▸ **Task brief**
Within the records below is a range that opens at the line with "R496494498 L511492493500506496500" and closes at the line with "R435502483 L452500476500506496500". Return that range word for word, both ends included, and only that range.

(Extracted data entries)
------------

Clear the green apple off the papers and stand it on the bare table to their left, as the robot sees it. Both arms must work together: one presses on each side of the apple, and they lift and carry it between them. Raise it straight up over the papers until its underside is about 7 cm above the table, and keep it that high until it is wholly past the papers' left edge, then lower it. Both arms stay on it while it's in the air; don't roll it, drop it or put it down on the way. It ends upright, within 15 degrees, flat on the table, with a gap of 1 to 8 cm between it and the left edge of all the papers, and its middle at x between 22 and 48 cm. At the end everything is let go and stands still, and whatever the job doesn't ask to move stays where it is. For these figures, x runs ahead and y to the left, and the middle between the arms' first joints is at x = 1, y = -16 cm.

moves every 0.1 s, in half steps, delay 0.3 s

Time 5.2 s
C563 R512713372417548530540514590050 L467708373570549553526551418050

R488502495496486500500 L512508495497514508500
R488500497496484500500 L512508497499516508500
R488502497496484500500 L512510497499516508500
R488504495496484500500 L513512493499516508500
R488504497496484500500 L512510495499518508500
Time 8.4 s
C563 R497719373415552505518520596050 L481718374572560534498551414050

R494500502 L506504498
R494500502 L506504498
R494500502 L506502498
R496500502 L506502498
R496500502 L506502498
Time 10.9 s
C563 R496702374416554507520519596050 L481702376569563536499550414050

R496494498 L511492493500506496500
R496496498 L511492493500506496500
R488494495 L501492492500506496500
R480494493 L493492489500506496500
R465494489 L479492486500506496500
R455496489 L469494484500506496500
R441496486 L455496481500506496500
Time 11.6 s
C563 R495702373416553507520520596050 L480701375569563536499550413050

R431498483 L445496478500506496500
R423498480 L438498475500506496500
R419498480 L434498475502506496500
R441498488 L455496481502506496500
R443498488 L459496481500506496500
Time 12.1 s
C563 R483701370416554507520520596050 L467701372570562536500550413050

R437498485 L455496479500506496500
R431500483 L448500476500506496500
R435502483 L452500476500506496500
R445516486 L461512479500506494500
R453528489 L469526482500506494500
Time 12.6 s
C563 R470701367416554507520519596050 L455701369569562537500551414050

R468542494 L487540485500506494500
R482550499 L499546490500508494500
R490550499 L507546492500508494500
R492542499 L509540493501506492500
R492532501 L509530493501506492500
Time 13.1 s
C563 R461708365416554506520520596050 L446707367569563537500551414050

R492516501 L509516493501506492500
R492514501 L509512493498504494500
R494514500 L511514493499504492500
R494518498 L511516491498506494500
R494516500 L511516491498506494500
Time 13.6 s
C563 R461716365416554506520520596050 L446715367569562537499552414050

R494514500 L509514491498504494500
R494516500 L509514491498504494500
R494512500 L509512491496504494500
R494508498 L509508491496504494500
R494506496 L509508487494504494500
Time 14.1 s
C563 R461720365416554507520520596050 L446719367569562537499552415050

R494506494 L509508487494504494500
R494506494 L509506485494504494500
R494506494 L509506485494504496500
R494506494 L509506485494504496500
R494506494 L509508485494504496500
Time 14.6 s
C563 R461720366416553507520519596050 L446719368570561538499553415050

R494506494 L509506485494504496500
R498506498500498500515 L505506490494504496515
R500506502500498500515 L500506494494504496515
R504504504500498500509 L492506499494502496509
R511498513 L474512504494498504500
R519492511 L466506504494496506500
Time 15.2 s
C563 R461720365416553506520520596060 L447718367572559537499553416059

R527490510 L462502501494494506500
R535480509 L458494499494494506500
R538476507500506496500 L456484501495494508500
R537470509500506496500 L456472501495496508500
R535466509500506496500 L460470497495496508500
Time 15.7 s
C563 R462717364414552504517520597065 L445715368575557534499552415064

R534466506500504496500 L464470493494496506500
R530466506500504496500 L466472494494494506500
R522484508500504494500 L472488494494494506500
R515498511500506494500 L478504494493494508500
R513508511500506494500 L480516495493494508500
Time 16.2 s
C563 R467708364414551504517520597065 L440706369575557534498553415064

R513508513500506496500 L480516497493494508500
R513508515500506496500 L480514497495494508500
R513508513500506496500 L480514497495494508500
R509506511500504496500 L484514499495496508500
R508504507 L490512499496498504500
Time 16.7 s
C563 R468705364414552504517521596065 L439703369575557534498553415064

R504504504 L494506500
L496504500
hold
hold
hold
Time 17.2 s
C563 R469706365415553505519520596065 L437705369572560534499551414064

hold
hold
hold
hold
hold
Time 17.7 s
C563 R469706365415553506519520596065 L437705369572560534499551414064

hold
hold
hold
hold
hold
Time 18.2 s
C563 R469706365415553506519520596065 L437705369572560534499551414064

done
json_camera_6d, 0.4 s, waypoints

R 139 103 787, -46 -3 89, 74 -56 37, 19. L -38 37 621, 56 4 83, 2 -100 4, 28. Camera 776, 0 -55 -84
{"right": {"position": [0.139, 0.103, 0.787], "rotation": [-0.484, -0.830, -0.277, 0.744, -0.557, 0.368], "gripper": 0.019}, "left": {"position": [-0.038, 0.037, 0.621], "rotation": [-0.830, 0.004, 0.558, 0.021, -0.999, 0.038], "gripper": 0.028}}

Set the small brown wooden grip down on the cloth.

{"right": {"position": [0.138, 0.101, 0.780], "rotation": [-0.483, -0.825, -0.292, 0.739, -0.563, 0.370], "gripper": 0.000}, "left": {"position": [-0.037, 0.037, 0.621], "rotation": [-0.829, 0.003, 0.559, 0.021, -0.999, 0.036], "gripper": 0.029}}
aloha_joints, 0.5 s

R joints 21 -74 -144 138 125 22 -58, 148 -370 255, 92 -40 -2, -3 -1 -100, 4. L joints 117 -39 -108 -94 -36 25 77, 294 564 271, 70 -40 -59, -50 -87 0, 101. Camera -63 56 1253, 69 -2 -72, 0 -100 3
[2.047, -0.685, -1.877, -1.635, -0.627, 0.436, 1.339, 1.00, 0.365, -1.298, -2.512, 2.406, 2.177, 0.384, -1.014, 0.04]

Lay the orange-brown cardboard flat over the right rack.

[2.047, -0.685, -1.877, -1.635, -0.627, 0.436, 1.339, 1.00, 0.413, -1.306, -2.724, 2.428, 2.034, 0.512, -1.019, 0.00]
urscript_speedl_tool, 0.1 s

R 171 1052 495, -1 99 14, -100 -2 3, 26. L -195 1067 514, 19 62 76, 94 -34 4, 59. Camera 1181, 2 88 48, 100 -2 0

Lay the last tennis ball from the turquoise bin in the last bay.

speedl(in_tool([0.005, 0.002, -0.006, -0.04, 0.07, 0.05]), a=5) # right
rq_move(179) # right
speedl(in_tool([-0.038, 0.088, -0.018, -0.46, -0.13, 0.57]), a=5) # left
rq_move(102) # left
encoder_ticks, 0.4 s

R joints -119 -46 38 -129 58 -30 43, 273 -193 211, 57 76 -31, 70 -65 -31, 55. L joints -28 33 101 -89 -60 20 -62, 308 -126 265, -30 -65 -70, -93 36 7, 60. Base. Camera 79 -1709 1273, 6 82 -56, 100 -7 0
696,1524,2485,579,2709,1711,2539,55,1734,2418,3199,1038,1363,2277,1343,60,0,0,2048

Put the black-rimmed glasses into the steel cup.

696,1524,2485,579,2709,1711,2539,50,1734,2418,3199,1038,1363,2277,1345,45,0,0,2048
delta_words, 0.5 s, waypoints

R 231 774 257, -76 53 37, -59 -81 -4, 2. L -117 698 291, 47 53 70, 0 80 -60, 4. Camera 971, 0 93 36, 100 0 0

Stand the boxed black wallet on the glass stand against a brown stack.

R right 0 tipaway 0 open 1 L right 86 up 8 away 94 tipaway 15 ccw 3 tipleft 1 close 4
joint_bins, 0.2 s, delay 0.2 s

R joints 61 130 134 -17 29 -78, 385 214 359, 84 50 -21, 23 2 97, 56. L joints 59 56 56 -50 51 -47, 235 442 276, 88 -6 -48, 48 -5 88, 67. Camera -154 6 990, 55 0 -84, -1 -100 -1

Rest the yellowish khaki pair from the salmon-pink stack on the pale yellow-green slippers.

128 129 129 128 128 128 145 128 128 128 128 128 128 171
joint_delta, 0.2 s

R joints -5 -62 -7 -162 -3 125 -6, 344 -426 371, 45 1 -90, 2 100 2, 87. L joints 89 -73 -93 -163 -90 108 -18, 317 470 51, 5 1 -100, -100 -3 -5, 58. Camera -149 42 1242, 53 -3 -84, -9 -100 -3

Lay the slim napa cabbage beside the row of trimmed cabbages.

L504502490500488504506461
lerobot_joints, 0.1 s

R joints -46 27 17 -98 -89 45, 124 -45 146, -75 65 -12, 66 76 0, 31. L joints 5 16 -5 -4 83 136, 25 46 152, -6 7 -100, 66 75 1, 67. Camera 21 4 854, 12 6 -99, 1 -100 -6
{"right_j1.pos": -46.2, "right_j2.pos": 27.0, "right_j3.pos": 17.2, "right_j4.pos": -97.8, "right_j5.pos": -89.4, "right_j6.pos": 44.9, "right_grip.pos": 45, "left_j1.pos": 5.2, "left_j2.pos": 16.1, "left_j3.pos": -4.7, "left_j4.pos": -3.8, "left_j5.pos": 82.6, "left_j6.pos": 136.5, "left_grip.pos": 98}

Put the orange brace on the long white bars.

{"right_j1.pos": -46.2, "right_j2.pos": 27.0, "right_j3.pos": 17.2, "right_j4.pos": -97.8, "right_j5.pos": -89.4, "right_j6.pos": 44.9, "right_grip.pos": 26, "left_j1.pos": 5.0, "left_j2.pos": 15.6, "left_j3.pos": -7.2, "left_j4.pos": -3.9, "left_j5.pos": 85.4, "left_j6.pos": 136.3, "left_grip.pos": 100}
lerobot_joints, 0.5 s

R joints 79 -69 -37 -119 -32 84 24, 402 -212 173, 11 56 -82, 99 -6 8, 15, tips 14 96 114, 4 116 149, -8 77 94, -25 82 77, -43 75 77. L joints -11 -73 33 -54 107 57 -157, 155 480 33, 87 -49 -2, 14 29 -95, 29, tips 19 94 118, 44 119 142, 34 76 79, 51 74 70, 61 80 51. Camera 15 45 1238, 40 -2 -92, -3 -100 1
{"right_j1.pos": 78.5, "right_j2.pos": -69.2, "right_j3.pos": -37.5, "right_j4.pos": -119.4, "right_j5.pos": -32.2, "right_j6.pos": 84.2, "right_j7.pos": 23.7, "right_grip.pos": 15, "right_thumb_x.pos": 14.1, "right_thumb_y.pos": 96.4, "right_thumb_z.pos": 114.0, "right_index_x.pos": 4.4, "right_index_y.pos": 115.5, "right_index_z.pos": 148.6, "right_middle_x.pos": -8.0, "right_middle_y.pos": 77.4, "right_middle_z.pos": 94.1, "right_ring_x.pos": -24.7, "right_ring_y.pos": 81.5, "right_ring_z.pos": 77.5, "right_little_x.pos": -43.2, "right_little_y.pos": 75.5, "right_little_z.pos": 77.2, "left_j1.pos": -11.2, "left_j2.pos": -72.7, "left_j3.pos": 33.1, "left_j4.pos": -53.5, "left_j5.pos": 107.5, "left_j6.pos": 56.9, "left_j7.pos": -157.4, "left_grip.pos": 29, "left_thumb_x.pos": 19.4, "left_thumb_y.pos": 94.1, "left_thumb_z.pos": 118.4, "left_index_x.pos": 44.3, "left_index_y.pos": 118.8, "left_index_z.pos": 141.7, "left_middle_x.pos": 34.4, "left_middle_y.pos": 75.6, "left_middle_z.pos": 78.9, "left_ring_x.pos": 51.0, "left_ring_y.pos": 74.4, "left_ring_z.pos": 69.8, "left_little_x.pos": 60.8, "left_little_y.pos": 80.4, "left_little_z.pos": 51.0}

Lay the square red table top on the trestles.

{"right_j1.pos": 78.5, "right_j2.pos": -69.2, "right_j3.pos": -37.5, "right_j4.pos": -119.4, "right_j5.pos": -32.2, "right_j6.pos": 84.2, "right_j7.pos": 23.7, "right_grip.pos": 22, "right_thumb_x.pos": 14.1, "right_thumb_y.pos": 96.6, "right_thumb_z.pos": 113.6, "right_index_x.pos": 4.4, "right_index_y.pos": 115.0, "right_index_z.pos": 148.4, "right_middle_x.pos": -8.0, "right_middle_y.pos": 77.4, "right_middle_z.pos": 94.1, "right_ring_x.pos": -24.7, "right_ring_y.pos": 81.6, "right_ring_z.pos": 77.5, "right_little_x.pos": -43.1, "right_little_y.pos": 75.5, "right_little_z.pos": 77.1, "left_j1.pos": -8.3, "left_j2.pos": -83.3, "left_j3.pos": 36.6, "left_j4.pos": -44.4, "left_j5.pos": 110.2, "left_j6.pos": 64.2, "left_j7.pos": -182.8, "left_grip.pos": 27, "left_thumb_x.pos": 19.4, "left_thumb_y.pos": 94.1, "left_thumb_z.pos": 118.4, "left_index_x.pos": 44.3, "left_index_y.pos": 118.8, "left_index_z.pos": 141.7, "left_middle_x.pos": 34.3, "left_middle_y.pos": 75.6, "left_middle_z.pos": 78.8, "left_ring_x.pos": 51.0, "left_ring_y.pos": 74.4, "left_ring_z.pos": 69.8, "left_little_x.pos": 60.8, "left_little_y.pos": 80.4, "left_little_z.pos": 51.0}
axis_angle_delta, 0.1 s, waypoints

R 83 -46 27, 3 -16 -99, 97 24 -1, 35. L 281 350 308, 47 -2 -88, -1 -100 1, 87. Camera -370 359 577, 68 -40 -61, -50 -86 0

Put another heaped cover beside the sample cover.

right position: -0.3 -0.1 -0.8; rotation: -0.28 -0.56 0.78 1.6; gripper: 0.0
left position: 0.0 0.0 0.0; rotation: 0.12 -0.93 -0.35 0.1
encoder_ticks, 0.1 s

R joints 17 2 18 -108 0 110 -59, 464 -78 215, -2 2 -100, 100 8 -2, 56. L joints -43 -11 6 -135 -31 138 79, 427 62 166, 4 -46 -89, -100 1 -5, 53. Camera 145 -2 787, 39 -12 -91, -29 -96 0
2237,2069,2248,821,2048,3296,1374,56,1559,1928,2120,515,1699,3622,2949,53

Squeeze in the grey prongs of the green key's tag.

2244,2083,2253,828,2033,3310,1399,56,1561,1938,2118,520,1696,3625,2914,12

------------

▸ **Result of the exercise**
R496494498 L511492493500506496500
R496496498 L511492493500506496500
R488494495 L501492492500506496500
R480494493 L493492489500506496500
R465494489 L479492486500506496500
R455496489 L469494484500506496500
R441496486 L455496481500506496500
Time 11.6 s
C563 R495702373416553507520520596050 L480701375569563536499550413050

R431498483 L445496478500506496500
R423498480 L438498475500506496500
R419498480 L434498475502506496500
R441498488 L455496481502506496500
R443498488 L459496481500506496500
Time 12.1 s
C563 R483701370416554507520520596050 L467701372570562536500550413050

R437498485 L455496479500506496500
R431500483 L448500476500506496500
R435502483 L452500476500506496500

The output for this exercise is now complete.